As geopolitical shocks expose the fragility of India’s fertiliser supply chains, a quiet revolution in biological agriculture offers a compelling answer — not just for this season, but for generations of farmers to come.
India’s strategic conversation is dominated by energy security, defence preparedness and digital sovereignty. Fertilisers rarely command the same urgency. They should. The agricultural inputs that feed 1.4 billion people are sourced, to an alarming degree, from some of the world’s most unstable shipping corridors.

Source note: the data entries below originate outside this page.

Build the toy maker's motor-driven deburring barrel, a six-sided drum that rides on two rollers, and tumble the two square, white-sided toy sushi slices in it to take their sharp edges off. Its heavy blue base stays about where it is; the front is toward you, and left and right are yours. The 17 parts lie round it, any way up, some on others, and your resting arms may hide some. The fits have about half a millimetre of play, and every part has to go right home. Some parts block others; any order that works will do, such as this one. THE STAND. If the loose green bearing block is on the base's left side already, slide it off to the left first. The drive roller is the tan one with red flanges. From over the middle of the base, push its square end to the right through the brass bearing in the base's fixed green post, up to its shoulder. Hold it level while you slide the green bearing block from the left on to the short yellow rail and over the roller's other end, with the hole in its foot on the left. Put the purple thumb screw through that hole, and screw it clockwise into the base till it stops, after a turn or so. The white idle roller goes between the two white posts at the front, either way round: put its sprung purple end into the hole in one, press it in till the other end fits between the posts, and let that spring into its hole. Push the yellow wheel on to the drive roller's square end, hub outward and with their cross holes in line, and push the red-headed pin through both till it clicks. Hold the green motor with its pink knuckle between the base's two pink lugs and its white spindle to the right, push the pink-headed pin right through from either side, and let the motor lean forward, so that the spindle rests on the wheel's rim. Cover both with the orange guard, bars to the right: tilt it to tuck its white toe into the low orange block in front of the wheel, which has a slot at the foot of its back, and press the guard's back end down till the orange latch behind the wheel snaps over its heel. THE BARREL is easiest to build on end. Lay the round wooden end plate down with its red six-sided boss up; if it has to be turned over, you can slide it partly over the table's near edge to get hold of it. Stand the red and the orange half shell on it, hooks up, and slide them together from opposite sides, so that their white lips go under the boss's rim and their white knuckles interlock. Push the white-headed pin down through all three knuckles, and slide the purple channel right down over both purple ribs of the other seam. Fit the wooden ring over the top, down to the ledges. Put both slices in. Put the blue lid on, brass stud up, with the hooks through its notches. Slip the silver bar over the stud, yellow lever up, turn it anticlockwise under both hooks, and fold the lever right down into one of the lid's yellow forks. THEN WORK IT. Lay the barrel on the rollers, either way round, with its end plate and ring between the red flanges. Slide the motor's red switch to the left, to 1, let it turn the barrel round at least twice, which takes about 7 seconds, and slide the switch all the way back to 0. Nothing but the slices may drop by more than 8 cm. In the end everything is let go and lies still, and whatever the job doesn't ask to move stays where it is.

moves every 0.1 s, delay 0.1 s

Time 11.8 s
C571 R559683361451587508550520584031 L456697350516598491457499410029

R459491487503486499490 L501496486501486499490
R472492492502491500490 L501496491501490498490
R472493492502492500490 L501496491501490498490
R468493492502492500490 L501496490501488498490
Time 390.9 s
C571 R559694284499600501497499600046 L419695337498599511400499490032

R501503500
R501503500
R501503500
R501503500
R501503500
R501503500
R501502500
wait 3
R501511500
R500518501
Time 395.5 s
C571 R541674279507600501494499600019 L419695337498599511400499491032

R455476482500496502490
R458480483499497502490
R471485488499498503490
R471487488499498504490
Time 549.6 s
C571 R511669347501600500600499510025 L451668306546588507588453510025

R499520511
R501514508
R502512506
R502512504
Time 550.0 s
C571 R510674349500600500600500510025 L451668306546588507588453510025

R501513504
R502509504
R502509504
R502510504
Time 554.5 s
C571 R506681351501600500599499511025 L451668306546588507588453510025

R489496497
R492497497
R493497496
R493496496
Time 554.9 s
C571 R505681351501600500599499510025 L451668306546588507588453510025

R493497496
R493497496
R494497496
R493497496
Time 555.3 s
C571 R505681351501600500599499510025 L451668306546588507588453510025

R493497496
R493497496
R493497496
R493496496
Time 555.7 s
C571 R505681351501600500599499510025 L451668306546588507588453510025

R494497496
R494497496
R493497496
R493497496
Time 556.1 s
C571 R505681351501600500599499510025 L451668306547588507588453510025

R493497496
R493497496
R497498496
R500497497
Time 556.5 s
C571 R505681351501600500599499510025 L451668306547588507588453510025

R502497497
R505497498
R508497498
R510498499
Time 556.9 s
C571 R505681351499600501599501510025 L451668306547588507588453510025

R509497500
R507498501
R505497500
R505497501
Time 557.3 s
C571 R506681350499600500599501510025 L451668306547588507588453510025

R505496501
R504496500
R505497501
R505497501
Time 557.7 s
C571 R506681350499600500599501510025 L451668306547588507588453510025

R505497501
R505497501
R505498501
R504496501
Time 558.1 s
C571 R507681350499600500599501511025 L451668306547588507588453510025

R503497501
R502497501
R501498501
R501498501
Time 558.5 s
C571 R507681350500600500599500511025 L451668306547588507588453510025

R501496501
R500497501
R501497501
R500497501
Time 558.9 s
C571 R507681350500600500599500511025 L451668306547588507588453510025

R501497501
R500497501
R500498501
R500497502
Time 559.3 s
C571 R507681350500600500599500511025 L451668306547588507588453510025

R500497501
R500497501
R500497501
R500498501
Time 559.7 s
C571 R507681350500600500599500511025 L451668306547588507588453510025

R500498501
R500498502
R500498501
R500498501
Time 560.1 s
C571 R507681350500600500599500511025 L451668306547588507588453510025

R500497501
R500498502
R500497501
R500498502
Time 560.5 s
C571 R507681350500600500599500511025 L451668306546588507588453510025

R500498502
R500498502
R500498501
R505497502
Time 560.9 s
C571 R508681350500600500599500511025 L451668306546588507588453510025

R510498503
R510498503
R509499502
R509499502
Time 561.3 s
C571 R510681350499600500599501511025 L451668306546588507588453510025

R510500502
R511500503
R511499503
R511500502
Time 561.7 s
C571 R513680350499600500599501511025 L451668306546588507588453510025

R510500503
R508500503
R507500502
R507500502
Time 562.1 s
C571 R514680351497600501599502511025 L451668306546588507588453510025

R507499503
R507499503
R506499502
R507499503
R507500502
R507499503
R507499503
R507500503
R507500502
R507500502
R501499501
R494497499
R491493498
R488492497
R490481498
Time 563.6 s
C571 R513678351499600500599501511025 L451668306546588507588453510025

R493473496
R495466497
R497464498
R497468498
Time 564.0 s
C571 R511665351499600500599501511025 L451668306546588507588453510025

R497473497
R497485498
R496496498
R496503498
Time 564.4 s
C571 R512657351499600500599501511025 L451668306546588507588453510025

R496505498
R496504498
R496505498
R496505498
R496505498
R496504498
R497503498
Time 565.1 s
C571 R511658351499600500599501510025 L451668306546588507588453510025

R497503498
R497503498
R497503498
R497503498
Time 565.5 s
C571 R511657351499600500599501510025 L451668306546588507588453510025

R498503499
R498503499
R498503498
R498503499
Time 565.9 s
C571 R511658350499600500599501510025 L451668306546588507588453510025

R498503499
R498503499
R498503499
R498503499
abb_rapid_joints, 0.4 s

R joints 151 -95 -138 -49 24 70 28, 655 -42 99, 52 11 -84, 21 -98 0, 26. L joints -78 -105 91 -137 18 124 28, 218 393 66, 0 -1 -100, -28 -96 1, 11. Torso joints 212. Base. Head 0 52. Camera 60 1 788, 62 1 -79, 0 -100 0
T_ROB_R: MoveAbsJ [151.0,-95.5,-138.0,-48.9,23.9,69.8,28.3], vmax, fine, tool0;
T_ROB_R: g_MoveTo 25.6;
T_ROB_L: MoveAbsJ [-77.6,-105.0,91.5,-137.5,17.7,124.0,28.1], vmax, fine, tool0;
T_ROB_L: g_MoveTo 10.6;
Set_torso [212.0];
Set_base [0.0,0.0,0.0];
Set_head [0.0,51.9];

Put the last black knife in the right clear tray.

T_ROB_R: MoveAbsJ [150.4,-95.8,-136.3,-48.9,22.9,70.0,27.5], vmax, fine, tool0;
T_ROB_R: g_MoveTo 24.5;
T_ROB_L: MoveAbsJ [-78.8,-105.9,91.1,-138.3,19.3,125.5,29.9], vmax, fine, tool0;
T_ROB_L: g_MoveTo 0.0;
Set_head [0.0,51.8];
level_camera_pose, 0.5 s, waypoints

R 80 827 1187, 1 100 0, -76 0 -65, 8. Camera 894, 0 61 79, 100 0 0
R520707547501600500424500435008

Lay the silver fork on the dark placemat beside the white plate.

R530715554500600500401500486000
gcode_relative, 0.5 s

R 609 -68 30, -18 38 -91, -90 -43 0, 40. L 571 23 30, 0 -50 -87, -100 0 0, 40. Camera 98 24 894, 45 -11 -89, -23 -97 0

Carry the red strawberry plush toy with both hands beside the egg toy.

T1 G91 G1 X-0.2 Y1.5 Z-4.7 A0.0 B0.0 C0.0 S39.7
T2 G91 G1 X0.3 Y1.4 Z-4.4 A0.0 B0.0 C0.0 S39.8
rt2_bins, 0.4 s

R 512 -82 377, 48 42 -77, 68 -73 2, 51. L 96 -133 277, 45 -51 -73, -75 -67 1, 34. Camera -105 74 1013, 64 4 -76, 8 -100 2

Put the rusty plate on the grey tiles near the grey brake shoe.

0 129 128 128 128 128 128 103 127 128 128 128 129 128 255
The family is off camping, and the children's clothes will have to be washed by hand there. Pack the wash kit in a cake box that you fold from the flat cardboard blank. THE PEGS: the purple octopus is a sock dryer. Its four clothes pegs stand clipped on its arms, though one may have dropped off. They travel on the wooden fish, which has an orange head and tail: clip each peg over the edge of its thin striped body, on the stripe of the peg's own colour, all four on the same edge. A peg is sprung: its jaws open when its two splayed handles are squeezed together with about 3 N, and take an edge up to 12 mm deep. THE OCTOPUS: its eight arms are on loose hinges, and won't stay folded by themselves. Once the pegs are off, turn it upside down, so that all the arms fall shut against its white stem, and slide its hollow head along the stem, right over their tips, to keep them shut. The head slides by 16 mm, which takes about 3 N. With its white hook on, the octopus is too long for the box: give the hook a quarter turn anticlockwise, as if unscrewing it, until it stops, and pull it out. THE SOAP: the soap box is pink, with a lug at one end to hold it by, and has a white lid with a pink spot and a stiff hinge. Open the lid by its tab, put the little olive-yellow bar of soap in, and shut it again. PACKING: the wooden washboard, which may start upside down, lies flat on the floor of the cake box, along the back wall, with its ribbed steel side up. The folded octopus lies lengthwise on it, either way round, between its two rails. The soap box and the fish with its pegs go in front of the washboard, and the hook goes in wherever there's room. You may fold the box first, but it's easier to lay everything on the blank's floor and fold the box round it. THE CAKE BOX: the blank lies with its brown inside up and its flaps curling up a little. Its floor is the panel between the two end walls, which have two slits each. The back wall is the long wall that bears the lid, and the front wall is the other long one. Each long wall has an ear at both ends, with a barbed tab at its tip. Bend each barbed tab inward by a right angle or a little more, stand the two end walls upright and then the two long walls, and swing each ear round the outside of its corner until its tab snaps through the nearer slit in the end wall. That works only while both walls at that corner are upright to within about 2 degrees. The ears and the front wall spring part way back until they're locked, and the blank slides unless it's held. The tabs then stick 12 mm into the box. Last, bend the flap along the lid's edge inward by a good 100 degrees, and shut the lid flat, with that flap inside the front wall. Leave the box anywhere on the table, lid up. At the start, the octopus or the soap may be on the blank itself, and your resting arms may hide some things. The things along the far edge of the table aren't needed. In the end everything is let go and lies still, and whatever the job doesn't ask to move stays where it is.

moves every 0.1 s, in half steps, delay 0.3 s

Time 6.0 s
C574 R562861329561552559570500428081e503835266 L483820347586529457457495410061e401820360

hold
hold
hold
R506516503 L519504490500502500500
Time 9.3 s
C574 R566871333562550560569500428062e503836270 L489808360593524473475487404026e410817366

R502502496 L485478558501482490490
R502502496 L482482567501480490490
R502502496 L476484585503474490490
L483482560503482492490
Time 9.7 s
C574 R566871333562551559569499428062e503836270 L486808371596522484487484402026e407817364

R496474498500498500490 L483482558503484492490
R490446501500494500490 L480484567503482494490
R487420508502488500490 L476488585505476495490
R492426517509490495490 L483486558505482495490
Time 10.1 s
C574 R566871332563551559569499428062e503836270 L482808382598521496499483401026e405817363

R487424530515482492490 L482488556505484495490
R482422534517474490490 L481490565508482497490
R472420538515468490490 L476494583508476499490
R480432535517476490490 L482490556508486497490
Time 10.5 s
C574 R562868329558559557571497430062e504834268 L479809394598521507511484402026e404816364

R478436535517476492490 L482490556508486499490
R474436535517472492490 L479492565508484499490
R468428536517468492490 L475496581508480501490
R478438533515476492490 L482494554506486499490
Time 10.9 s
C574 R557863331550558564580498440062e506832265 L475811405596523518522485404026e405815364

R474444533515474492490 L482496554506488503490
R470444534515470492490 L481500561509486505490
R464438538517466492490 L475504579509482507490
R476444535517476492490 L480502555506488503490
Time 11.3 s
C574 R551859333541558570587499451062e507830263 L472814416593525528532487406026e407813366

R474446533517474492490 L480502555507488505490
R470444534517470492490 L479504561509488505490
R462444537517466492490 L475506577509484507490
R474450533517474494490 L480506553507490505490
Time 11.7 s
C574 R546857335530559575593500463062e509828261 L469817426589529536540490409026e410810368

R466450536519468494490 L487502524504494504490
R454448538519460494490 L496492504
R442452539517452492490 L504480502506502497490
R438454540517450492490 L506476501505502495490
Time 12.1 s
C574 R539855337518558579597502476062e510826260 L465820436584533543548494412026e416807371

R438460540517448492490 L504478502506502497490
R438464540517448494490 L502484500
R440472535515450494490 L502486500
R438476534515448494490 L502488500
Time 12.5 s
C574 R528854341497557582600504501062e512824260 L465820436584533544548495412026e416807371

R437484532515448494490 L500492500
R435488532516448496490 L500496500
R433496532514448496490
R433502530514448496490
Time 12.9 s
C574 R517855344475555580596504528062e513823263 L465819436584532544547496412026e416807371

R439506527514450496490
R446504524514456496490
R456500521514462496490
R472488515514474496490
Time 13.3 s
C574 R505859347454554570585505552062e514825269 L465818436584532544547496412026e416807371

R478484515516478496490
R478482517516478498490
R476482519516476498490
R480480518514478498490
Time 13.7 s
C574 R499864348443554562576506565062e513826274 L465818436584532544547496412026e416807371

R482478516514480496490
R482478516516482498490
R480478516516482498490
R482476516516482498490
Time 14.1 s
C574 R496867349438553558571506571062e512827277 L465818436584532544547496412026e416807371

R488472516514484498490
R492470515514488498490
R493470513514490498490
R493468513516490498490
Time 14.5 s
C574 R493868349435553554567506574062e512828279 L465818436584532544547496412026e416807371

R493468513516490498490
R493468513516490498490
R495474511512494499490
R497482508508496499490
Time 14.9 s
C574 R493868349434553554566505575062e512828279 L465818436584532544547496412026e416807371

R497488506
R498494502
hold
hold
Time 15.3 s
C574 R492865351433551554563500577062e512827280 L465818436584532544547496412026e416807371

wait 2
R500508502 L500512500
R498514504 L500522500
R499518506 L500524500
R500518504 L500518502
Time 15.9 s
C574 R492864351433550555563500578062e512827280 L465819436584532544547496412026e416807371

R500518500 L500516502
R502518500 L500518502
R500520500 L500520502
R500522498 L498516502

The numbers tell an unambiguous story. India is the world’s largest importer of Di-Ammonium Phosphate (DAP). Nearly 90 per cent of its potash requirement is sourced from abroad. Key suppliers — Saudi Arabia, Jordan and Morocco — route their shipments largely through the Red Sea and the Strait of Hormuz. When those corridors are disrupted, the consequences are not abstract geopolitical inconveniences. They translate into seed-bed shortages, price spikes and direct income losses for tens of millions of smallholder farmers.
Recent disruptions along these routes have already forced India to confront this reality. In the first seven months of the current financial year, fertiliser imports jumped nearly 70 per cent year-on-year. Total imports are now projected to reach 22.3 million tonnes — a 41 per cent increase over the previous year. Urea imports surged by 120 per cent; DAP imports rose 94 per cent. DAP was trading at $554 per tonne in September 2025, with further price pressure expected if maritime instability persists.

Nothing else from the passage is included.